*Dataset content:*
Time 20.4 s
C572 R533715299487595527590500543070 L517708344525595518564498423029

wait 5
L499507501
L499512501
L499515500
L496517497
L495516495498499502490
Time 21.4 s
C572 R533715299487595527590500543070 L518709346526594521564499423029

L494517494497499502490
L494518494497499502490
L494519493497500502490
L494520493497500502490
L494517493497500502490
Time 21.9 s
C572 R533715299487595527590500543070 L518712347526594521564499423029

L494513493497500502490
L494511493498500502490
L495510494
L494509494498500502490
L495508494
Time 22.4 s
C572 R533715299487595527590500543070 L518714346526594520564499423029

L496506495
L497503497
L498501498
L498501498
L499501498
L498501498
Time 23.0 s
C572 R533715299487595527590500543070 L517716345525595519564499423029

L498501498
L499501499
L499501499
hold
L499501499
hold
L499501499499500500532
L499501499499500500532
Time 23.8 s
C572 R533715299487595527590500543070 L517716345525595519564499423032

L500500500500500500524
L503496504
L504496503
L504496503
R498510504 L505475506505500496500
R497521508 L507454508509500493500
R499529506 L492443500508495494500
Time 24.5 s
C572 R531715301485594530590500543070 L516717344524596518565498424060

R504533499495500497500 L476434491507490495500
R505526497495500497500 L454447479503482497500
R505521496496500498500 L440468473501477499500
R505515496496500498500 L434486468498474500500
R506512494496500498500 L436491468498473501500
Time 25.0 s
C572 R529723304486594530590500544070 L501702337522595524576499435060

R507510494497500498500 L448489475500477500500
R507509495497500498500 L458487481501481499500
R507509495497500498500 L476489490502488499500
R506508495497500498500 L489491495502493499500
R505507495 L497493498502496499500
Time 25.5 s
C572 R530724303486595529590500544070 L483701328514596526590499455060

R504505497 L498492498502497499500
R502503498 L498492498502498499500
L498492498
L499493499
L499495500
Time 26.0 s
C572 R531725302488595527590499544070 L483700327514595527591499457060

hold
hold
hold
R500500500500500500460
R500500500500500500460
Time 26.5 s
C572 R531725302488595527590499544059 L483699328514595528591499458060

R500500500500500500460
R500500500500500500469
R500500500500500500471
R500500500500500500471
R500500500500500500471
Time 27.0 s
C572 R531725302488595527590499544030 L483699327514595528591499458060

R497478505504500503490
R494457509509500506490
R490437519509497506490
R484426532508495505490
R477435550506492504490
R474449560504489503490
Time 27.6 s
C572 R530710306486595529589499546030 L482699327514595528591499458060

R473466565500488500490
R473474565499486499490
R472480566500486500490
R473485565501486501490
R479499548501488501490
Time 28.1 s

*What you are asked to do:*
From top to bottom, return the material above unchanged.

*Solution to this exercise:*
Time 20.4 s
C572 R533715299487595527590500543070 L517708344525595518564498423029

wait 5
L499507501
L499512501
L499515500
L496517497
L495516495498499502490
Time 21.4 s
C572 R533715299487595527590500543070 L518709346526594521564499423029

L494517494497499502490
L494518494497499502490
L494519493497500502490
L494520493497500502490
L494517493497500502490
Time 21.9 s
C572 R533715299487595527590500543070 L518712347526594521564499423029

L494513493497500502490
L494511493498500502490
L495510494
L494509494498500502490
L495508494
Time 22.4 s
C572 R533715299487595527590500543070 L518714346526594520564499423029

L496506495
L497503497
L498501498
L498501498
L499501498
L498501498
Time 23.0 s
C572 R533715299487595527590500543070 L517716345525595519564499423029

L498501498
L499501499
L499501499
hold
L499501499
hold
L499501499499500500532
L499501499499500500532
Time 23.8 s
C572 R533715299487595527590500543070 L517716345525595519564499423032

L500500500500500500524
L503496504
L504496503
L504496503
R498510504 L505475506505500496500
R497521508 L507454508509500493500
R499529506 L492443500508495494500
Time 24.5 s
C572 R531715301485594530590500543070 L516717344524596518565498424060

R504533499495500497500 L476434491507490495500
R505526497495500497500 L454447479503482497500
R505521496496500498500 L440468473501477499500
R505515496496500498500 L434486468498474500500
R506512494496500498500 L436491468498473501500
Time 25.0 s
C572 R529723304486594530590500544070 L501702337522595524576499435060

R507510494497500498500 L448489475500477500500
R507509495497500498500 L458487481501481499500
R507509495497500498500 L476489490502488499500
R506508495497500498500 L489491495502493499500
R505507495 L497493498502496499500
Time 25.5 s
C572 R530724303486595529590500544070 L483701328514596526590499455060

R504505497 L498492498502497499500
R502503498 L498492498502498499500
L498492498
L499493499
L499495500
Time 26.0 s
C572 R531725302488595527590499544070 L483700327514595527591499457060

hold
hold
hold
R500500500500500500460
R500500500500500500460
Time 26.5 s
C572 R531725302488595527590499544059 L483699328514595528591499458060

R500500500500500500460
R500500500500500500469
R500500500500500500471
R500500500500500500471
R500500500500500500471
Time 27.0 s
C572 R531725302488595527590499544030 L483699327514595528591499458060

R497478505504500503490
R494457509509500506490
R490437519509497506490
R484426532508495505490
R477435550506492504490
R474449560504489503490
Time 27.6 s
C572 R530710306486595529589499546030 L482699327514595528591499458060

R473466565500488500490
R473474565499486499490
R472480566500486500490
R473485565501486501490
R479499548501488501490
Time 28.1 s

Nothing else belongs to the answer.